This Money Monday Message is dedicated to the primary caregivers in the house - the moms and dads whose businesses took a hit (or let's be honest - a nosedive) when the first kid came along. Your income may have tanked, or you may have done your best to maintain the status quo, and stay afloat - doing the day to day to keep those numbers the same.


Keep Looking At Those QuickBooks Reports

As you grow your kid-legs (aka sea legs), things get easier. Because you have less time to f*around making excuses for bad client behavior or lack of pitching for new business, you begin to tighten things up in your business department (or you threw in the towel completely, but since you're a reader of Tin Shingle, you're probably back in the game - YAY YOU!).

Look at your Gross year over year. If you take a salary, look at that year over year. If the number is low, that might be depressing to you. If that number has stayed the same, you have some work to do.


If That Number Has Grown...

But if that number has grown...if you took a salary of $6,000 one year, and $24,000 the next year, well that's some pretty impressive growth right there. While $24,000 in and of itself is far from the 6-digit number you’re going for, you can look at your percentage of growth and know that if you grew the business that much, you can spread your wings and do more.


PS: QuickBooks Has Helped With This Salary Growth

While this is not a sponsorship by QuickBooks (though we are channeling a partnership and do want them in our scheduled sponsor content for you), using QuickBook's Payroll at the full level has helped enormously with the cutting of payroll checks. The first payroll company we used was an old-school company that charged a big fee just to have it, plus a $45 fee to cut a check, and then a $99 fee to cut a check, and then a big old $157 fee for not cutting any checks at all during a quarter.
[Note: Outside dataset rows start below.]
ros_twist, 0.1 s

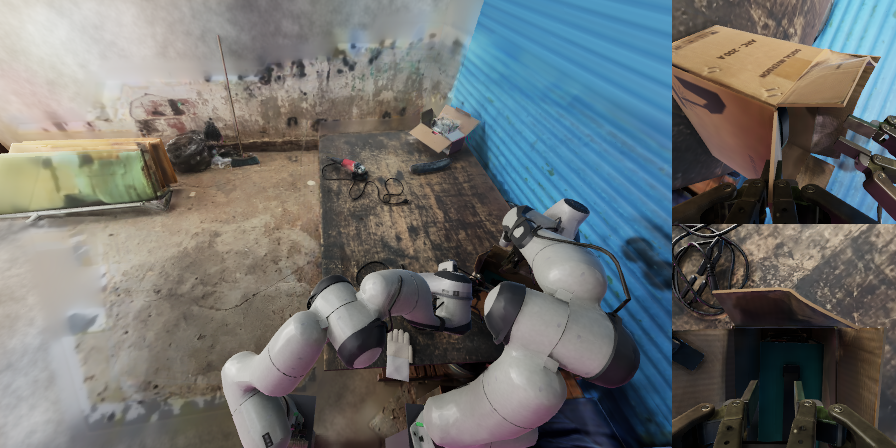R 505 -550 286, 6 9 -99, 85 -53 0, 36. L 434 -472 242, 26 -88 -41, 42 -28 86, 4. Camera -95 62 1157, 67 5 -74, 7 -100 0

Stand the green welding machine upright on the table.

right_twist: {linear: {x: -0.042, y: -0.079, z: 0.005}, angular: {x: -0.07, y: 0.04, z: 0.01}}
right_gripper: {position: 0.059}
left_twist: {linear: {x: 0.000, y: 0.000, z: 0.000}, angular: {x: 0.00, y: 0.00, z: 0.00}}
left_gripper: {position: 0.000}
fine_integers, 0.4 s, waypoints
Having payroll even for just 1 employee has been helpful for avoiding incorrectly estimating taxes. But the favorite part is how easy it is to cut a payroll check any day of the week - even if it is sooner than the regular payday. If you need money now from your business, you don’t need to call 1-800-CASH-NOW, you can just cut a payroll check and have the money go where it needs to for taxes.

How can you not pay yourself as a business owner? Well, as a business owner, you may have another job, a supporting spouse, gifts allotted to you, dividend income, who knows. This has been written about before on Tin Shingle, the Crutch Syndrome, and you should go re-read it if you need a mindset shift in growing profitability in your business.

Meanwhile, have a great Money Monday, and go shake those money trees!

Money Monday: e-Filing 1099s With QuickBooks Is Finally Easy!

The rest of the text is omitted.